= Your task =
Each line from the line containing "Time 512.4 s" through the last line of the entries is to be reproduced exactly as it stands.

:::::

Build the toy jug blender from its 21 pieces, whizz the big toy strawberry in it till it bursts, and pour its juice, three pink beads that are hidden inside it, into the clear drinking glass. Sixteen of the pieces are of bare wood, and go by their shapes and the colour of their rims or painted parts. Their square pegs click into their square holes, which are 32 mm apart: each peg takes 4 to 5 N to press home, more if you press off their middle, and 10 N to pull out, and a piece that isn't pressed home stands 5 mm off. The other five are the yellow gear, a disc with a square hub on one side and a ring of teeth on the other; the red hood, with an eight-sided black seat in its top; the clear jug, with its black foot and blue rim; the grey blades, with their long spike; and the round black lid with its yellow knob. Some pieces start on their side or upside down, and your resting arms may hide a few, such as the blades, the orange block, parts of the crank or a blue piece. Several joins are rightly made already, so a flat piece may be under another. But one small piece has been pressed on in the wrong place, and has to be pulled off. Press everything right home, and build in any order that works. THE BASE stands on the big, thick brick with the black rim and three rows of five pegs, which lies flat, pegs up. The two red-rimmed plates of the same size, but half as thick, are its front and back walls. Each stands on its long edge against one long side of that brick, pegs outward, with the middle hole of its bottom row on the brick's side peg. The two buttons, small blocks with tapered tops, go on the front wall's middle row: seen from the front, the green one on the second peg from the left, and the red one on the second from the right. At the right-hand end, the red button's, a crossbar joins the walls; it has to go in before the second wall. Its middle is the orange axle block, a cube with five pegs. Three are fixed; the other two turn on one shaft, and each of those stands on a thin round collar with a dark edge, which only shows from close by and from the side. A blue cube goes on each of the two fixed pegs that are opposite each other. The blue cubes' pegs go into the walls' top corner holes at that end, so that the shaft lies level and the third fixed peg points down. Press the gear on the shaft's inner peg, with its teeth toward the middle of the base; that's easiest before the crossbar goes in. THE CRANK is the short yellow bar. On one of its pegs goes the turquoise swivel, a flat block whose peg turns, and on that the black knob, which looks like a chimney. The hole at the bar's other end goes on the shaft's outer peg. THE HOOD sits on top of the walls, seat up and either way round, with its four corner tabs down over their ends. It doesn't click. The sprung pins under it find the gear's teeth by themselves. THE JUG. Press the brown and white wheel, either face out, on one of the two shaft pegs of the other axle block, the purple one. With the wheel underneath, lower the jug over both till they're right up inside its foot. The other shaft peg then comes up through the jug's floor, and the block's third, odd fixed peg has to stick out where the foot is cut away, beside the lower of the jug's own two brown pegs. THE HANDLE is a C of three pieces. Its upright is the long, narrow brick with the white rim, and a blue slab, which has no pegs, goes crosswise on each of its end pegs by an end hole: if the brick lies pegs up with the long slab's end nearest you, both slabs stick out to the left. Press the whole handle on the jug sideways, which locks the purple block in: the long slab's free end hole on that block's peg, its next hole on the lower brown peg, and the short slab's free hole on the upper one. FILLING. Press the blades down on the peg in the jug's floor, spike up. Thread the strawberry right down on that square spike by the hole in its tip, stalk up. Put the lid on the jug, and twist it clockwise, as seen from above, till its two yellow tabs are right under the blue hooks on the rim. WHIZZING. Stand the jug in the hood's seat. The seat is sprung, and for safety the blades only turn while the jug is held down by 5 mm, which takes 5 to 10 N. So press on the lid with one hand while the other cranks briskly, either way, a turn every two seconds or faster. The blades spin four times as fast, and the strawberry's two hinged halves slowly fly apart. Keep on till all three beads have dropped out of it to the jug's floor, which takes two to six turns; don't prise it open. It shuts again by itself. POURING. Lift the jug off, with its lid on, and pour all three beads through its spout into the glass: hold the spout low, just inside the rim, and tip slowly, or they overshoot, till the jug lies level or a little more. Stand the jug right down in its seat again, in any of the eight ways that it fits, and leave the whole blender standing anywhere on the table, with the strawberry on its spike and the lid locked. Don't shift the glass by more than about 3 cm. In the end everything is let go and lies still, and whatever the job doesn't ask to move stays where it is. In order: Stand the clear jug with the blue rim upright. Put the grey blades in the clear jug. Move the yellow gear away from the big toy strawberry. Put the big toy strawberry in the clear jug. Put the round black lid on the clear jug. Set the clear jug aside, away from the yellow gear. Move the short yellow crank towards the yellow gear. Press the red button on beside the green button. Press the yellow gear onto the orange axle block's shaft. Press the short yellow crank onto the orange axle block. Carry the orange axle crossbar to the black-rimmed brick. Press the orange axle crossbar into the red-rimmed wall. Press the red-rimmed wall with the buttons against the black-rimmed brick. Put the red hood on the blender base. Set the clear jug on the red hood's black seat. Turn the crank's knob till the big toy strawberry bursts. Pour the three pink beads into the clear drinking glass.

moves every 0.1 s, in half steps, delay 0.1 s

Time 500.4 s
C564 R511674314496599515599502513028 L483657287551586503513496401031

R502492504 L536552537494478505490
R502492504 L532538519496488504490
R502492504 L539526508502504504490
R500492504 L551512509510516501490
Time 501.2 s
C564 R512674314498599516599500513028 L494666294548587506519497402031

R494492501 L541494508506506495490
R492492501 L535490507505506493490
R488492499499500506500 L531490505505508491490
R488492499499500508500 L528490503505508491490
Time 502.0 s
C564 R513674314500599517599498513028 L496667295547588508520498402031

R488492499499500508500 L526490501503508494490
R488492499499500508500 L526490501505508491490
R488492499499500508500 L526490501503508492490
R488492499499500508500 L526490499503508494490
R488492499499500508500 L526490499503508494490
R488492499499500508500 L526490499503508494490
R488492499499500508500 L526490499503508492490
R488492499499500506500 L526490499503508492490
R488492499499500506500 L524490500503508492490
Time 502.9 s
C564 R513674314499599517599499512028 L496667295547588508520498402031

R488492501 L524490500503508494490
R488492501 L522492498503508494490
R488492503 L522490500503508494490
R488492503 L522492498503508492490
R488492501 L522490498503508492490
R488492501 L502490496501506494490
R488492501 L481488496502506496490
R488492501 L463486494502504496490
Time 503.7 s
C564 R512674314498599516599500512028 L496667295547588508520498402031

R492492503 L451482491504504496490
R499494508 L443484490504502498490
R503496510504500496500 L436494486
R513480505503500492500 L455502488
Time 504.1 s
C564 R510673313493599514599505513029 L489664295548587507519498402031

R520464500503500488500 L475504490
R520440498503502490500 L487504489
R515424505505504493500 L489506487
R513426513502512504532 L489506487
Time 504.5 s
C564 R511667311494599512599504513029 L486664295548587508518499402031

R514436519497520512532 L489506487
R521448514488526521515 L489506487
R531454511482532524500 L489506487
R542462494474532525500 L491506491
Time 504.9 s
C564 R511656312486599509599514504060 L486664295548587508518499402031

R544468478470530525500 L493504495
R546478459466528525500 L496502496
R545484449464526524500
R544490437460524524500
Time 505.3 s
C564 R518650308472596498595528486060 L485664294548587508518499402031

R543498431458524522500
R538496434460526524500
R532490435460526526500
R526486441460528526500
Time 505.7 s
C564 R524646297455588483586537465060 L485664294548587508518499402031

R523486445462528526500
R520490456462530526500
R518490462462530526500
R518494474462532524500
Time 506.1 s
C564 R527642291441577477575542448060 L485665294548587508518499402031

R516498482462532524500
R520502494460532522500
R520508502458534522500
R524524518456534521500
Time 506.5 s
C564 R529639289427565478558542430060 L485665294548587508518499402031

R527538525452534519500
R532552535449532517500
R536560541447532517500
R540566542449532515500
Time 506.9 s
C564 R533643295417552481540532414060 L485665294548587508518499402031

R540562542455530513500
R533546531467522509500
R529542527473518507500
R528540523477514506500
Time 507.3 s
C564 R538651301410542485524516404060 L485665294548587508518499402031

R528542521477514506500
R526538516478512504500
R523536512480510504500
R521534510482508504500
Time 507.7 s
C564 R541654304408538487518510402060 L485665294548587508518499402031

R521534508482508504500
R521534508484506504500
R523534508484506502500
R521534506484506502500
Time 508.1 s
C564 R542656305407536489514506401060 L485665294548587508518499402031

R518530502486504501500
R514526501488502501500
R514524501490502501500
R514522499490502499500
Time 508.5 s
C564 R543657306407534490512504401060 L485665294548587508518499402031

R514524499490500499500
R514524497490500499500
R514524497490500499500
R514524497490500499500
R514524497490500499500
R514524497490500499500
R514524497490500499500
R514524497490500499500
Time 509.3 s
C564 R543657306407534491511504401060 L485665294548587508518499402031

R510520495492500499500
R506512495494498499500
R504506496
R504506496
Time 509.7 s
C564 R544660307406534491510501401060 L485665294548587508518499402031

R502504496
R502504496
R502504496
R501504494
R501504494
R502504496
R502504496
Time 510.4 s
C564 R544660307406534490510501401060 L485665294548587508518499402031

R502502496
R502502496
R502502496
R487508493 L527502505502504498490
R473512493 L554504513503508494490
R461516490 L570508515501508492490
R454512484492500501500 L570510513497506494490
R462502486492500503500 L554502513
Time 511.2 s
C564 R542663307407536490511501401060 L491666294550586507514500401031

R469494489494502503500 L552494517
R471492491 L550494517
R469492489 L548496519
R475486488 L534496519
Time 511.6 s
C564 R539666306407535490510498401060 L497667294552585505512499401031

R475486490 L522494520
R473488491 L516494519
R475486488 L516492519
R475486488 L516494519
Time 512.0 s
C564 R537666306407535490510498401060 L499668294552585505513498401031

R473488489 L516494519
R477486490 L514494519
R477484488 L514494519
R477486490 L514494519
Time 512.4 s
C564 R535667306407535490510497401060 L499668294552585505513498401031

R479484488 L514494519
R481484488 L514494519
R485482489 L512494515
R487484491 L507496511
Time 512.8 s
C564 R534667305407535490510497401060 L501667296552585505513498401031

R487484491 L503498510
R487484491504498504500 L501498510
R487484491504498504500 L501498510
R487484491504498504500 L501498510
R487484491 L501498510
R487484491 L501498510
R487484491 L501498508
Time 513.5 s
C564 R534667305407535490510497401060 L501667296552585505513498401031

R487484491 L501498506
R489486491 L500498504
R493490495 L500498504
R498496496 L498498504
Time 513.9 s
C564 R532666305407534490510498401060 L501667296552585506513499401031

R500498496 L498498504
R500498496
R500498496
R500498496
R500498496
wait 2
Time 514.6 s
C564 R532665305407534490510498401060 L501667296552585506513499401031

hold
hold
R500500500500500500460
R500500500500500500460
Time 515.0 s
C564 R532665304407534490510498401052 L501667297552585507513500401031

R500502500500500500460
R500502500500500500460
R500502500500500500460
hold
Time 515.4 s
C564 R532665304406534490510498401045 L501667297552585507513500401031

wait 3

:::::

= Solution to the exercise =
Time 512.4 s
C564 R535667306407535490510497401060 L499668294552585505513498401031

R479484488 L514494519
R481484488 L514494519
R485482489 L512494515
R487484491 L507496511
Time 512.8 s
C564 R534667305407535490510497401060 L501667296552585505513498401031

R487484491 L503498510
R487484491504498504500 L501498510
R487484491504498504500 L501498510
R487484491504498504500 L501498510
R487484491 L501498510
R487484491 L501498510
R487484491 L501498508
Time 513.5 s
C564 R534667305407535490510497401060 L501667296552585505513498401031

R487484491 L501498506
R489486491 L500498504
R493490495 L500498504
R498496496 L498498504
Time 513.9 s
C564 R532666305407534490510498401060 L501667296552585506513499401031

R500498496 L498498504
R500498496
R500498496
R500498496
R500498496
wait 2
Time 514.6 s
C564 R532665305407534490510498401060 L501667296552585506513499401031

hold
hold
R500500500500500500460
R500500500500500500460
Time 515.0 s
C564 R532665304407534490510498401052 L501667297552585507513500401031

R500502500500500500460
R500502500500500500460
R500502500500500500460
hold
Time 515.4 s
C564 R532665304406534490510498401045 L501667297552585507513500401031

wait 3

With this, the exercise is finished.